The lingering impact of the COVID-19 pandemic and its effects on labor shortages are being felt across industries, and ours is no exception.

We’ve all heard about the supply chain delays and the port delays, but this impact is being felt across almost every industry and organization. A recent article referred to this time not as the “Great Depression” or the “Great Recession,” but as the “Great Resignation.”

Due to the labor shortages, salaries have increased dramatically in the past year, which has caused significant employee turnover.

What can companies do to compete in this environment?

One thing is to automate as much as possible in order to do more with less and have employees focus on the most valuable tasks. Robotic process automation (RPA) is a growing focus these days. Not only does it allow companies to do more with less, freeing up cash in order to increase salaries and be more competitive, but at the same time, it improves team morale because the team can now focus on more important things. It also improves accuracy, which in turn helps improve compliance.

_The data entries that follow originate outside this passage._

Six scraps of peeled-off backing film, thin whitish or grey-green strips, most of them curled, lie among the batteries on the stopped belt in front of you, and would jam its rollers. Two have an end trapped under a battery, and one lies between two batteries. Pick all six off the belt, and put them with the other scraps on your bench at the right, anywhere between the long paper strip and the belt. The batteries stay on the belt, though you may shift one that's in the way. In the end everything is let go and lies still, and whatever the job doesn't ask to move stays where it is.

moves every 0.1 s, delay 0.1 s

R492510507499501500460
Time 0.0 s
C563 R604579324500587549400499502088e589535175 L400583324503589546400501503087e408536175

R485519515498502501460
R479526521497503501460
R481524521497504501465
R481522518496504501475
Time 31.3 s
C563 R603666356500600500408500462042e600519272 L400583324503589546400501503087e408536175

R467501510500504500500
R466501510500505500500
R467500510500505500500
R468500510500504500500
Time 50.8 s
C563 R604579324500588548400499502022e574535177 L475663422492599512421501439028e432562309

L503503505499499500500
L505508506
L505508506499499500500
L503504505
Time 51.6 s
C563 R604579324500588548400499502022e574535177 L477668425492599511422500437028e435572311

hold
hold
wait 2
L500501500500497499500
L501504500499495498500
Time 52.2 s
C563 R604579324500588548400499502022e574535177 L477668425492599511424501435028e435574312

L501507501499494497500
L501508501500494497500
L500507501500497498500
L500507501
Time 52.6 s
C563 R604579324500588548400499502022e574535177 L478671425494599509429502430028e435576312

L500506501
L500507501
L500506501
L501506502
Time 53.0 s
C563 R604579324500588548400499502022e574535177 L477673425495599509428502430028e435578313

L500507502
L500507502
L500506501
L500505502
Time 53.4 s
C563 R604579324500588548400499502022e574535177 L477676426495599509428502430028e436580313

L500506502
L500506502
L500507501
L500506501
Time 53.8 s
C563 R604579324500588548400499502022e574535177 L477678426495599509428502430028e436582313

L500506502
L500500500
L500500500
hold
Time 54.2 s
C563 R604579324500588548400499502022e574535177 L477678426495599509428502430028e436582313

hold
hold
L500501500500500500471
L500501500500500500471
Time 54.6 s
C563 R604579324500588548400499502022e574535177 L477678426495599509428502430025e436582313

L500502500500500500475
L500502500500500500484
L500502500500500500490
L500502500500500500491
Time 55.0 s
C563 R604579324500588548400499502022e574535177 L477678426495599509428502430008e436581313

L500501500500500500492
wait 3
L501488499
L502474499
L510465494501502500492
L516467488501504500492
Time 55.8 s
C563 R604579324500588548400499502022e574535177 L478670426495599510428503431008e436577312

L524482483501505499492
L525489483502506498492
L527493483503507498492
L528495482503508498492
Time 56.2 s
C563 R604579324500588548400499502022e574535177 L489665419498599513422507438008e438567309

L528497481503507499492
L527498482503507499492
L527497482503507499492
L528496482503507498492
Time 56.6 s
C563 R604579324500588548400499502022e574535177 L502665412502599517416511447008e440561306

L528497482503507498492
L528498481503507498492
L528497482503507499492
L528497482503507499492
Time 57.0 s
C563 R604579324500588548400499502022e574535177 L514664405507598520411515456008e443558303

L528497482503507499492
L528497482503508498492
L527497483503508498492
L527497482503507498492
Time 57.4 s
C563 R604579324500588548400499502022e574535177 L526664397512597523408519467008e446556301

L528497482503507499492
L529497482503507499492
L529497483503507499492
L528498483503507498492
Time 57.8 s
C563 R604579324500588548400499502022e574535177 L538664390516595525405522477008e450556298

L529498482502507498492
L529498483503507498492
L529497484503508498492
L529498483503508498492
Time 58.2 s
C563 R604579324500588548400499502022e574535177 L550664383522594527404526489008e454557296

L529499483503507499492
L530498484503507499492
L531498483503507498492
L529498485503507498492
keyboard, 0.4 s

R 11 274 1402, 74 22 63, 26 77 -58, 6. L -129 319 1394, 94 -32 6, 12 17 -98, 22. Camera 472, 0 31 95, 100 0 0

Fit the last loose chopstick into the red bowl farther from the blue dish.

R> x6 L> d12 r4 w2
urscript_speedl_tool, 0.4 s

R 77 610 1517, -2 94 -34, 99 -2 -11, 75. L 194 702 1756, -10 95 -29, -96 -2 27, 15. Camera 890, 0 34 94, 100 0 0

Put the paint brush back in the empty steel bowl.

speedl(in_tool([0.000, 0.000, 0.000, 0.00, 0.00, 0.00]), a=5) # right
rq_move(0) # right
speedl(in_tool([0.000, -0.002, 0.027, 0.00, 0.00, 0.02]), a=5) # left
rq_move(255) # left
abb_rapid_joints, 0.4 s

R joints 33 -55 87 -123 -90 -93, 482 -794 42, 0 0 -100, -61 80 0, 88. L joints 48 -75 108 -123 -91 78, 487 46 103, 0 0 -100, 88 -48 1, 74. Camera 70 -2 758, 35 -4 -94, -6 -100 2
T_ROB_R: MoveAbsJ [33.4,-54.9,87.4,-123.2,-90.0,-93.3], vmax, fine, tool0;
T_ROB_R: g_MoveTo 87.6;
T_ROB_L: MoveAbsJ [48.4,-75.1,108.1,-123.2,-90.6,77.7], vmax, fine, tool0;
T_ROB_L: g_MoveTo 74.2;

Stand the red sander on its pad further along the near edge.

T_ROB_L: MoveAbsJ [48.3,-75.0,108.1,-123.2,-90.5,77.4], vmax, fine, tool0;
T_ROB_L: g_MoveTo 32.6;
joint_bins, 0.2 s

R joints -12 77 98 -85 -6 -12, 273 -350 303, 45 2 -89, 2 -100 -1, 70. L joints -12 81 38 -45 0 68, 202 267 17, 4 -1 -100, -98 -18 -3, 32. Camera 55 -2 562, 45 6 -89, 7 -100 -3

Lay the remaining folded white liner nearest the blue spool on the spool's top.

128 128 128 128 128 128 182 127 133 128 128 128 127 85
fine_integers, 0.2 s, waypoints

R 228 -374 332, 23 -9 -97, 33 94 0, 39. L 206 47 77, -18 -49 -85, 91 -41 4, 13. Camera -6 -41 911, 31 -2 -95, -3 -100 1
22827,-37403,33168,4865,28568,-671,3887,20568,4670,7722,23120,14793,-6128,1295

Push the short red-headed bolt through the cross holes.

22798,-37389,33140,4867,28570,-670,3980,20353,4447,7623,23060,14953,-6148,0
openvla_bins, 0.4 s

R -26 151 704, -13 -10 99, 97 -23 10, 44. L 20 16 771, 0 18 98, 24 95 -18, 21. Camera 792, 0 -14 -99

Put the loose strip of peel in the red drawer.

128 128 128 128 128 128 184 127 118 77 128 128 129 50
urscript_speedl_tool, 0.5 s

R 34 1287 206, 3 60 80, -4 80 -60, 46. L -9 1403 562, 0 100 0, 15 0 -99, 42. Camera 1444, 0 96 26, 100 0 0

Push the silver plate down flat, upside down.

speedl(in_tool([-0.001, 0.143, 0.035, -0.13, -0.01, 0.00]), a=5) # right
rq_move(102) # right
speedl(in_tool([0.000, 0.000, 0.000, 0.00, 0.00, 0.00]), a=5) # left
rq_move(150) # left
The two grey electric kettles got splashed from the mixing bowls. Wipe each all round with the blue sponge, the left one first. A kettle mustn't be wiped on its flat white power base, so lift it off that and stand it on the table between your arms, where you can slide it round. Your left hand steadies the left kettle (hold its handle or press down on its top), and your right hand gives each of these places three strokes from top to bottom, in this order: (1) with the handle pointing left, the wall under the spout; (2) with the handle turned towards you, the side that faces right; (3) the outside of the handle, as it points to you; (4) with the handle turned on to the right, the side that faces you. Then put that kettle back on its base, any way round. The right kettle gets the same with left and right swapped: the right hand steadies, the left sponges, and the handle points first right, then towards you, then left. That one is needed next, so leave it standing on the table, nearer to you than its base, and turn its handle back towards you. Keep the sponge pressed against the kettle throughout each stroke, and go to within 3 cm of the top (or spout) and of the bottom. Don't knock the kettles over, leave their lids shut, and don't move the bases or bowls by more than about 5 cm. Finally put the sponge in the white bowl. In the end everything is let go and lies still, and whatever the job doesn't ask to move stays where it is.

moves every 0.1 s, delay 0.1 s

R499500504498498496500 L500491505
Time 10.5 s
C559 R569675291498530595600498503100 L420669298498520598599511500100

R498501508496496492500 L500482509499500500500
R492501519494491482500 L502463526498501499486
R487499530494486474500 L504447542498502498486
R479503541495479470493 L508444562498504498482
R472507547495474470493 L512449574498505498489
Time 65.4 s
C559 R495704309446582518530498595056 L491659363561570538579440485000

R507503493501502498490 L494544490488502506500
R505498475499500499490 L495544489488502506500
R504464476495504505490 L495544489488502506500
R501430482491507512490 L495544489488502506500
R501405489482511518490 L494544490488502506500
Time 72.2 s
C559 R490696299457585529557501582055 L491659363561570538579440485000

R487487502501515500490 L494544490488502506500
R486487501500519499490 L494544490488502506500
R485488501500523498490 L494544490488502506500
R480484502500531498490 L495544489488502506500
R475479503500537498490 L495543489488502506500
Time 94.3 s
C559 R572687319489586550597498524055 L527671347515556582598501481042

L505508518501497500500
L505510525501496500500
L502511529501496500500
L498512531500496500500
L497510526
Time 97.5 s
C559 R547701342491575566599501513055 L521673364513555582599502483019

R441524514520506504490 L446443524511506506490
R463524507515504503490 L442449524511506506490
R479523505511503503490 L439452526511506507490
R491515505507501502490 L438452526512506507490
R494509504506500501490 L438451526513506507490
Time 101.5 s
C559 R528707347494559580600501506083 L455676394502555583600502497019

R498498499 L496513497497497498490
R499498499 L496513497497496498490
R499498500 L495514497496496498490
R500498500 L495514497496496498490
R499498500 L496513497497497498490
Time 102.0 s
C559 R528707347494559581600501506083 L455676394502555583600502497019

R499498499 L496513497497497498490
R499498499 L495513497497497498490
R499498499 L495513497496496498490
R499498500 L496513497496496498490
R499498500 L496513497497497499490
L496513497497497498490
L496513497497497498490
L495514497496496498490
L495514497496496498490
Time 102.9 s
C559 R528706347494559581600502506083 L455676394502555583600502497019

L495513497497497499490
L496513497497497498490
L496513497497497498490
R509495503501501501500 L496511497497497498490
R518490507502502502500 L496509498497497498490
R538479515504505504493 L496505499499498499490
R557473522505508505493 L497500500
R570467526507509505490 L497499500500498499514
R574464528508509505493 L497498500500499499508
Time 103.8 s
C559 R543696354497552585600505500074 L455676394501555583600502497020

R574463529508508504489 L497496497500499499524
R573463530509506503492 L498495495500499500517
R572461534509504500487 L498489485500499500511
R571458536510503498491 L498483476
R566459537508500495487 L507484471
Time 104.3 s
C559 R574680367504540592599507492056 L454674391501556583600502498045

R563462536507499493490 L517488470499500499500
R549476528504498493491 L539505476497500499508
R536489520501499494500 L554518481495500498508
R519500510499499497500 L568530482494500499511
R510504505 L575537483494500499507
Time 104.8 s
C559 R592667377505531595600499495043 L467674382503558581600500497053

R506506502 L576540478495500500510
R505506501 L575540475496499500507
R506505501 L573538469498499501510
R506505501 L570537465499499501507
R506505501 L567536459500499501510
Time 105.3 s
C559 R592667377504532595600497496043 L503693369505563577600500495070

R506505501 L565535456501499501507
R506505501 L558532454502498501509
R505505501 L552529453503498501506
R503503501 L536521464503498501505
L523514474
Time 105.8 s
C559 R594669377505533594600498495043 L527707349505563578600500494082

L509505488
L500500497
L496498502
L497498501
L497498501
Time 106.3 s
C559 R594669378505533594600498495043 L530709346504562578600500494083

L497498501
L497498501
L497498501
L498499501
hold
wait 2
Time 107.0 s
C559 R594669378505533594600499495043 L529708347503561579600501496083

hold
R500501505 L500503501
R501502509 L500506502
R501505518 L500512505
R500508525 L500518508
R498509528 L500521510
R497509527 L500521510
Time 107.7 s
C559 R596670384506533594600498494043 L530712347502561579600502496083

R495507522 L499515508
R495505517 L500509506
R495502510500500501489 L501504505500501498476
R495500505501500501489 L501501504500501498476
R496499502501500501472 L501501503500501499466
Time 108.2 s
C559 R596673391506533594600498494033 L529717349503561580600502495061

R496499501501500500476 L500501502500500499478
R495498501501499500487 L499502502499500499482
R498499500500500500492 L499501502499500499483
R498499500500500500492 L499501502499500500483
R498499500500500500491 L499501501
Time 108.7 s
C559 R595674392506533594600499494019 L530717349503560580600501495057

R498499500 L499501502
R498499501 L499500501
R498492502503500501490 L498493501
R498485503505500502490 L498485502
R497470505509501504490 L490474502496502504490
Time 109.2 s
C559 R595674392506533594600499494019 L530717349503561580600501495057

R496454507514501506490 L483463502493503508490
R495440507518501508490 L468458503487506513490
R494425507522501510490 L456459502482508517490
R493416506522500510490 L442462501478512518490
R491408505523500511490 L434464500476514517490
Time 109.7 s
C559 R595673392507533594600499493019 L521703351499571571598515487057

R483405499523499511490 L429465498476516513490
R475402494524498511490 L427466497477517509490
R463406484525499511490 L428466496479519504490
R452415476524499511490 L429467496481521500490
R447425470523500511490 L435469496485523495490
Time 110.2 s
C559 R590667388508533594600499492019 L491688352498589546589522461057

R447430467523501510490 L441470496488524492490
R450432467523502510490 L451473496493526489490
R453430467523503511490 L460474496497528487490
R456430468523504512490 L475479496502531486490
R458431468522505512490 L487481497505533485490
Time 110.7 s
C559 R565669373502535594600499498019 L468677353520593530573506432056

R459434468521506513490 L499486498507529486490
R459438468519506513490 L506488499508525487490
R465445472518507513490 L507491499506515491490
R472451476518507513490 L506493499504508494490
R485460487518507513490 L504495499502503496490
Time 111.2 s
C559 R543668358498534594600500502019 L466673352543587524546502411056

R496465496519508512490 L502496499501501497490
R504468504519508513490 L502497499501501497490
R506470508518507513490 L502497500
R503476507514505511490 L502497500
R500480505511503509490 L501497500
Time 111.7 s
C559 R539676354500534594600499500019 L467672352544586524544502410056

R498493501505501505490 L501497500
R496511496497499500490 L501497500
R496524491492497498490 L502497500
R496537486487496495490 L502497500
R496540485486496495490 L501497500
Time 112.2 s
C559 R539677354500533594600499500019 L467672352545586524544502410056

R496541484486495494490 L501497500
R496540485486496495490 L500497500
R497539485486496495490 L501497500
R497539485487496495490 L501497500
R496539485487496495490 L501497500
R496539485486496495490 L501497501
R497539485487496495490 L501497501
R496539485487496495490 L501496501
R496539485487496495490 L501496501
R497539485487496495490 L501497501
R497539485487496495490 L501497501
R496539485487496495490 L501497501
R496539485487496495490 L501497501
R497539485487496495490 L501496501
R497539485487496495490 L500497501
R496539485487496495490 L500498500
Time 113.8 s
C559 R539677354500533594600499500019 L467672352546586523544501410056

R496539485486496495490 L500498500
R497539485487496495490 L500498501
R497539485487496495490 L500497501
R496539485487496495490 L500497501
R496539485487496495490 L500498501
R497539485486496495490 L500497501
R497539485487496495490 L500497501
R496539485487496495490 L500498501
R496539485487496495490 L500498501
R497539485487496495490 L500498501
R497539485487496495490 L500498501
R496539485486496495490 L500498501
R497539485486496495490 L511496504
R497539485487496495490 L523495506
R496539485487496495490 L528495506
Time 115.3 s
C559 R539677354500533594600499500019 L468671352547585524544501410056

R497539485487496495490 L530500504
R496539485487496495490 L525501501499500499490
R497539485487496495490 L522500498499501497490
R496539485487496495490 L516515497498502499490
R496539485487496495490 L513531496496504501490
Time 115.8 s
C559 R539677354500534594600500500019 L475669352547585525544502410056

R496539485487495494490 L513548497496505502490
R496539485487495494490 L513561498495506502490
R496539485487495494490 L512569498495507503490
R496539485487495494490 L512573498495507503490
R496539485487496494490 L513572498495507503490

A second opportunity is to outsource certain roles that are not core to your organization. For example, if you are in the business of building widgets, you might not have an attractive career path for members of your trade compliance team, which could create turnover. By leveraging a managed services firm to focus on this area, an organization can reduce risk, improve compliance, and save money. Within the managed services firm there are career paths for these professionals. You also have a significantly larger core of expertise from which to draw, and chances are good that the increased depth of experience in the space will create efficiencies and save companies money while also making them more compliant.